C. C. Brown

No. 24, 41, 39, 38
- Position: Safety

Personal information
- Born: January 27, 1983 (age 43) Greenwood, Mississippi, U.S.
- Listed height: 6 ft 0 in (1.83 m)
- Listed weight: 208 lb (94 kg)

Career information
- High school: Greenwood
- College: Louisiana-Lafayette
- NFL draft: 2005: 6th round, 188th overall pick

Career history
- Houston Texans (2005–2008); New York Giants (2009); Detroit Lions (2010); Jacksonville Jaguars (2011);

Awards and highlights
- First-team All-Sun Belt (2004); Second-team All-Sun Belt (2003);

Career NFL statistics
- Total tackles: 374
- Sacks: 1
- Forced fumbles: 8
- Fumble recoveries: 4
- Interceptions: 3
- Stats at Pro Football Reference

= C. C. Brown =

American football player (born 1983)

Ceandris Nehemiah Brown (born January 27, 1983) is an American former professional football player who was a safety in the National Football League (NFL). He was selected by the Houston Texans in the sixth round of the 2005 NFL draft. He played college football for the Louisiana-Lafayette Ragin' Cajuns, and was also enlisted in the Mississippi National Guard.

Brown was also a member of the New York Giants, Detroit Lions and Jacksonville Jaguars.

==Professional career==

===Houston Texans===
Brown was selected by the Houston Texans in the sixth round of the 2005 NFL draft.

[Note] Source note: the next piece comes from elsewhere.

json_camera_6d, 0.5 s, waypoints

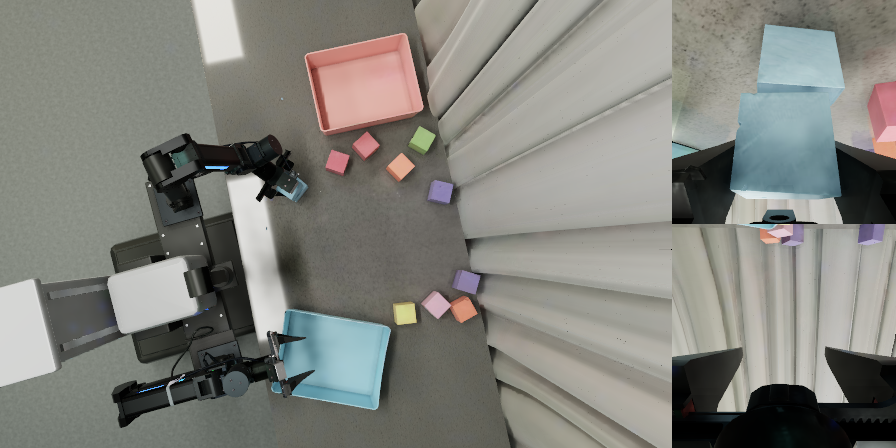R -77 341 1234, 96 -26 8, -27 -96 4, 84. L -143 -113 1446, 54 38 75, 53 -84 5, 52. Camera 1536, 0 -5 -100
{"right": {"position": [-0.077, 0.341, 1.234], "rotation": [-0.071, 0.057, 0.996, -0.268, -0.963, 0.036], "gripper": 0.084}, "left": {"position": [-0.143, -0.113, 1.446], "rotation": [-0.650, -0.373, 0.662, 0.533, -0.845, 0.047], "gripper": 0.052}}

He started in all of his four years with the Texans.

===New York Giants===
Brown became a free agent in 2009 and signed a one-year deal with the New York Giants. He was tendered a one-year contract by the Giants following the 2009 NFL season, but the tender was withdrawn after the Giants signed Deon Grant.

===Detroit Lions===
On May 10, 2010, Brown signed a contract with the Detroit Lions.

==NFL career statistics==

Legend
| Bold | Career high |

Year: Team; Games; Tackles; Interceptions; Fumbles
GP: GS; Cmb; Solo; Ast; Sck; TFL; Int; Yds; TD; Lng; PD; FF; FR; Yds; TD
2005: HOU; 16; 13; 80; 54; 26; 0.0; 3; 1; 5; 0; 5; 2; 1; 0; 0; 0
2006: HOU; 15; 15; 77; 67; 10; 1.0; 1; 1; 0; 0; 0; 5; 1; 1; 0; 0
2007: HOU; 16; 16; 84; 64; 20; 0.0; 1; 1; 9; 0; 9; 8; 2; 3; 19; 0
2008: HOU; 3; 3; 15; 12; 3; 0.0; 0; 0; 0; 0; 0; 1; 0; 0; 0; 0
2009: NYG; 16; 7; 69; 59; 10; 0.0; 3; 0; 0; 0; 0; 3; 3; 0; 0; 0
2010: DET; 15; 8; 46; 37; 9; 0.0; 1; 0; 0; 0; 0; 4; 1; 0; 0; 0
2011: JAX; 2; 0; 3; 2; 1; 0.0; 0; 0; 0; 0; 0; 0; 0; 0; 0; 0
83; 62; 374; 295; 79; 1.0; 9; 3; 14; 0; 9; 23; 8; 4; 19; 0

==Healthcare fraud case==
Brown was charged with one count of conspiracy to commit wire fraud and health care fraud, one count of wire fraud, and one count of health care fraud by the United States Department of Justice on December 12, 2019. He initially pleaded not guilty to the charges, but changed his plea to guilty. He was sentenced to 12 months in prison and ordered to pay back $84,777 on June 22, 2020.